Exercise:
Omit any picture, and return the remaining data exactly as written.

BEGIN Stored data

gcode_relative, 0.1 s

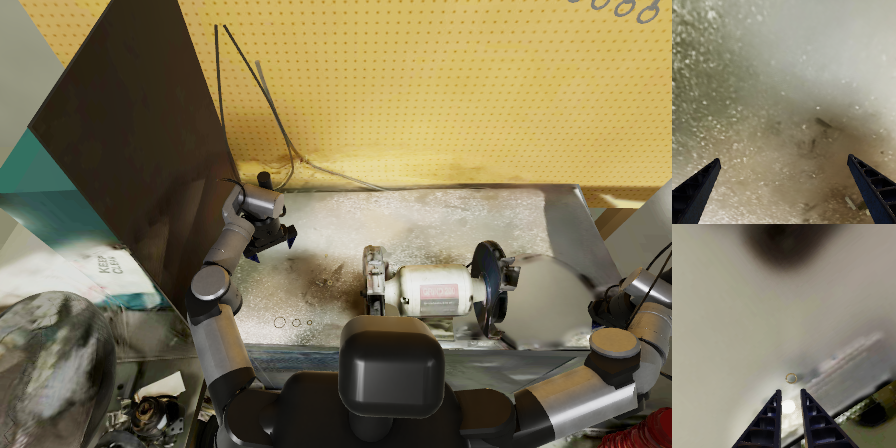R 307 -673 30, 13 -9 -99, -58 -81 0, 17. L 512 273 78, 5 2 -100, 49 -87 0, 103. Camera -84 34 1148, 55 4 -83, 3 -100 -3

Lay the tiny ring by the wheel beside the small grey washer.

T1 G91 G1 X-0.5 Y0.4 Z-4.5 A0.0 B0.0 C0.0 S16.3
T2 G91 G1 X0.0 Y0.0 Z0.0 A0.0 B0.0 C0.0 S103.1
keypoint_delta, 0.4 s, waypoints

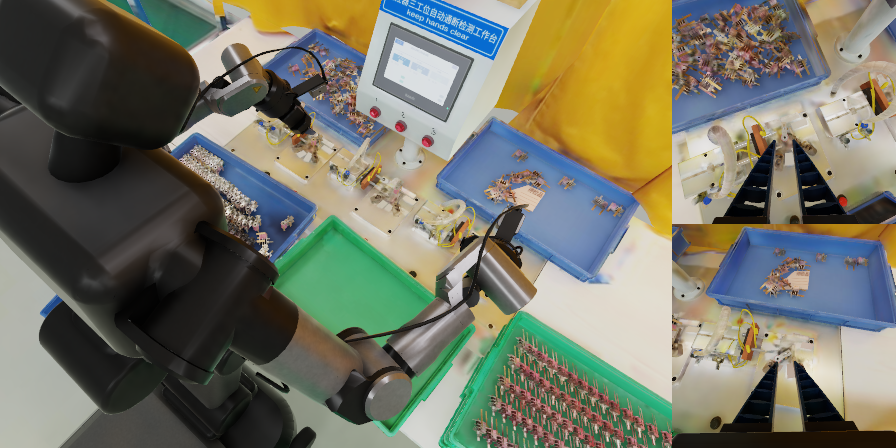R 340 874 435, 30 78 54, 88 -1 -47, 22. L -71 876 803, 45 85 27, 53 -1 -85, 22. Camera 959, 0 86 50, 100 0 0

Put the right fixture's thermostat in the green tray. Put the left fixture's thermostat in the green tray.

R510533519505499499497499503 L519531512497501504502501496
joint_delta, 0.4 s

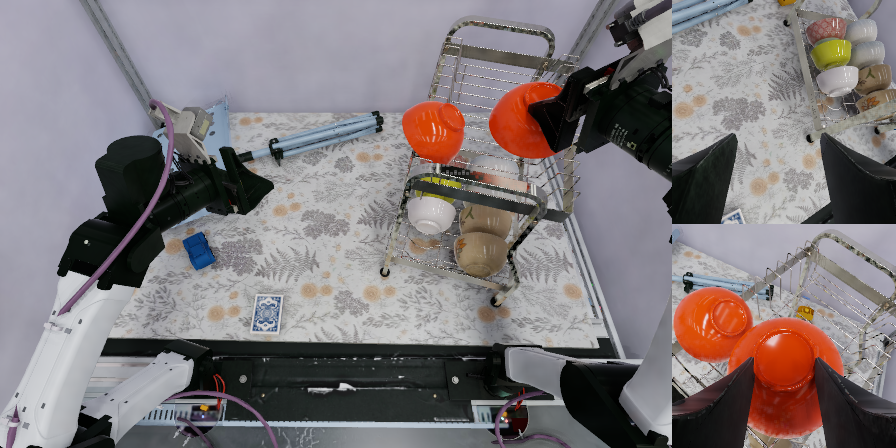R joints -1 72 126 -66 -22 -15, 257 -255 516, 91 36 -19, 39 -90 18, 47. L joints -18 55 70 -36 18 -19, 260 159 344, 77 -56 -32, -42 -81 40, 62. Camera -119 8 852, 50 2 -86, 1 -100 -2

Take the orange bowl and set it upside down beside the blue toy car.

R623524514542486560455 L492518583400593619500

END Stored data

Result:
gcode_relative, 0.1 s

R 307 -673 30, 13 -9 -99, -58 -81 0, 17. L 512 273 78, 5 2 -100, 49 -87 0, 103. Camera -84 34 1148, 55 4 -83, 3 -100 -3

Lay the tiny ring by the wheel beside the small grey washer.

T1 G91 G1 X-0.5 Y0.4 Z-4.5 A0.0 B0.0 C0.0 S16.3
T2 G91 G1 X0.0 Y0.0 Z0.0 A0.0 B0.0 C0.0 S103.1
keypoint_delta, 0.4 s, waypoints

R 340 874 435, 30 78 54, 88 -1 -47, 22. L -71 876 803, 45 85 27, 53 -1 -85, 22. Camera 959, 0 86 50, 100 0 0

Put the right fixture's thermostat in the green tray. Put the left fixture's thermostat in the green tray.

R510533519505499499497499503 L519531512497501504502501496
joint_delta, 0.4 s

R joints -1 72 126 -66 -22 -15, 257 -255 516, 91 36 -19, 39 -90 18, 47. L joints -18 55 70 -36 18 -19, 260 159 344, 77 -56 -32, -42 -81 40, 62. Camera -119 8 852, 50 2 -86, 1 -100 -2

Take the orange bowl and set it upside down beside the blue toy car.

R623524514542486560455 L492518583400593619500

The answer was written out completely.